Xiaomi Mi A3 na Itália a 249 euros, nossa prévia

Depois de ser apresentado ontem na Espanha, o Mi A3 pousa oficialmente na Itália. É a terceira geração do smartphone Xiaomi baseado na plataforma Android One. Os dois modelos anteriores representaram sucessos comerciais reais para a empresa chinesa, e mesmo esse novo dispositivo parece ter as credenciais para se tornar um best-seller, líquido de algum aspecto técnico não convincente.

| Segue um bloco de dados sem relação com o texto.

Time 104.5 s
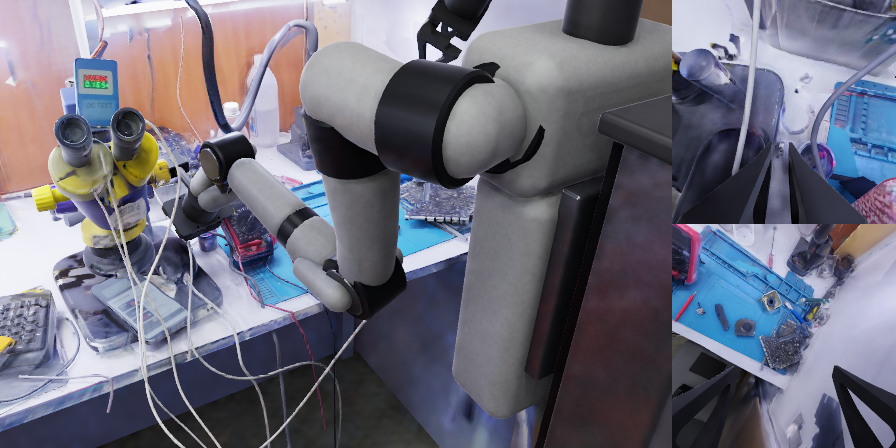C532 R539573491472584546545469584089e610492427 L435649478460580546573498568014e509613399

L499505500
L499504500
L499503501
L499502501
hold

Pude tocar no Xiaomi Mi A3 em pré-visualização há alguns dias. O primeiro aspecto controverso deste smartphone é, sem dúvida, a tela. É um painel AMOLED, uma tecnologia não tão óbvia para encontrar nessa faixa de preço. Possui uma diagonal de 6,09 polegadas e, acima de tudo, uma resolução de 720 x 1.560 pixels. Portanto, estamos diante do padrão HD +, bastante anacrônico em 2019 com esses números.

Certo, viver a exibição causou uma boa impressão em mim. Como costuma acontecer, não é tão fácil perceber a diferença entre HD + e Full-HD + a olho nu, especialmente nas diagonais dos smartphones. Isso não significa, no entanto, que essa seja pelo menos uma escolha singular, considerando como o Xiaomi Redmi Note 7, posicionado a preços mais baixos, possui uma tela com uma resolução de 1.080 x 2340 pixels. Em qualquer caso, reservamos qualquer julgamento final na revisão.

O coração pulsante do Mi A3 é o Snapdragon 665, um SoC de 11 nm caracterizado por CPU de núcleo octa (dois núcleos de 2,0 GHz Kryo 260 Gold + seis núcleos de 1,8 GHz Kryo 260 Silver). Neste caso, a Xiaomi fez uma escolha absolutamente sensata, considerando como este novo smartphone está posicionado exatamente a meio caminho entre o Redmi Note 7 (Snapdragon 660) e o Mi 9T (Snapdragon 730). A RAM é de 4 Gigabytes, enquanto a memória interna é de 64 Gigabytes, expansível via micro-SD.

É muito cedo para falar sobre desempenho, mas a escolha do processador combinado com a resolução da tela HD +, também poderia garantir excelente autonomia para o Mi A3. De fato, existe uma bateria de 4.030 mAh, que também é compatível com o padrão de carregamento rápido de 18W (no entanto, há um carregador de 10W no pacote). A Xiaomi poderia, portanto, ter decidido ficar de olho nesse aspecto, uma escolha que poderia encontrar o favor de uma grande fatia de usuários.

Na parte de trás há três câmeras: Sensor principal de 48 megapixels f / 1.8, amplamente utilizado pela Xiaomi na faixa intermediária; Sensor secundário grande angular de 8 megapixels f / 2.2; terceiro sensor de 2 megapixels responsável pela profundidade de campo, com lente f / 2.4. Na parte frontal, há uma câmera de 32 megapixels f / 2.0, montada em um entalhe.

Apenas o design certamente não é o mais original. Xiaomi Mi A3 é no entanto um smartphone bem construído, com concha de vidro e metal e três cores disponíveis: tipo de cinza, não apenas azul, mais que branco. Essas são variações de cores decididamente bem feitas, que também podem interceptar os gostos do público mais jovem. O dispositivo ainda se mantém bem nas mãos e o peso de 173,8 gramas parece bem distribuído.

Existe o sensor infravermelho, o conector de áudio de 3,5 mm e o Bluetooth 5.0, Wi-Fi ac de banda dupla, GPS A-GLONASS BDS. Infelizmente, a NFC está faltando, portanto, não há pagamentos móveis com o Google Pay. Uma escolha pouco sensata, considerando como é um smartphone Android One (versão 9.0), que, portanto, deve oferecer uma experiência do usuário mais próxima da originalmente concebida pela empresa Mountain View. O desbloqueio é confiado ao sensor de impressão digital integrado diretamente na tela (que parece funcionar bem) e no reconhecimento facial.

Finalmente, preços e disponibilidade dos capítulos. O Xiaomi Mi A3 estará disponível, na cor cinza, a 249,90 euros a partir de 25 de julho, enquanto para as variantes cromáticas em azul e branco, teremos que esperar até 30 de julho. Um posicionamento, portanto, exatamente a meio caminho entre o Redmi Note 7 (abaixo de 200 euros, disponível na Amazon) e o Mi 9T (acima de 300 euros, você pode encontrá-lo na Amazon). O catálogo da empresa chinesa se expande ainda mais, veremos se o cartão Android One permitirá que este smartphone se diversifique efetivamente no mercado.